Proxy voting is a plan asset under ERISA and as such, is subject to the fiduciary duty obligations. Ironclad, as a discretionary investment manager, is responsible (unless otherwise stipulated in the client guidelines or agreement) for making informed and reasonable decisions regarding proxy voting on behalf of clients. Among other things, Ironclad should have a proxy voting policy and a process for identifying and reviewing major proxy issues for appropriate clients. Ironclad and Harrison also have an obligation to avoid conflicts of interest when voting proxies. Although Harrison has a conflict of interest in voting issues on behalf of Internet and Wavelength due to his role on their board of directors, proxies should not be discarded under any circumstances, as such action would constitute a breach of fiduciary duty. Harrison should abstain from voting on matters affecting Internet and Wavelength to avoid the appearance of a conflict of interest. Harrison should also ensure proper treatment of any confidential information received in his role on the respective boards of directors. Harrison should maintain confidentiality of voting information on behalf of clients and follow Ironclad’s proxy voting policy, coordinating major proxy voting issues across all client accounts.

15The term "material" in the phrase "material nonpublic information" refers to information that is likely to affect significantly the market price of the issuing company's securities or that:

A)   is derived by the financial analyst from direct communication with an issuing company's management.

B)   is likely to preclude the financial analyst or analyst's firm from rendering unbiased or objective advice.

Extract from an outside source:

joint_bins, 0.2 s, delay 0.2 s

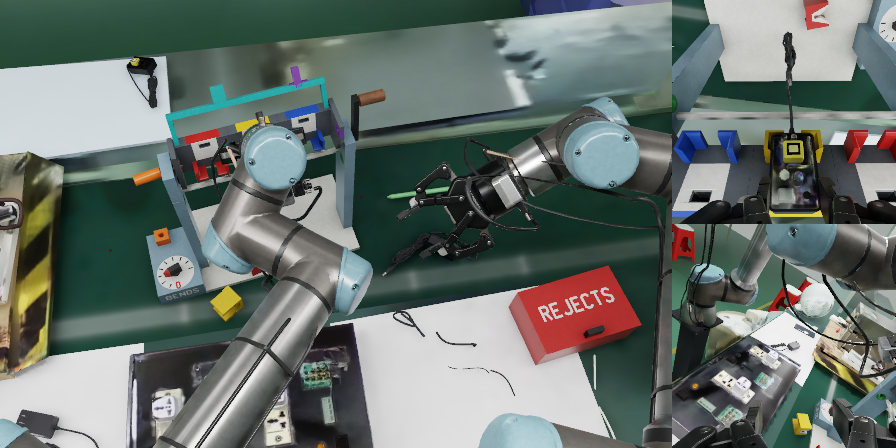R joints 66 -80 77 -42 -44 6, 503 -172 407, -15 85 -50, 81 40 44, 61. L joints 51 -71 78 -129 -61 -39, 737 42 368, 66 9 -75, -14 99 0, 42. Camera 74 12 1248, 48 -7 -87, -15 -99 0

C)   is acquired by the financial analyst from a special or confidential relationship with the issuing company.

D)   is likely to be considered important by reasonable investors in determining whether to trade a particular security.

The correct answer was D)

An item of information is material if its disclosure would be likely to have an impact on the price of a security, or if reasonable investors would want to know the information before investing.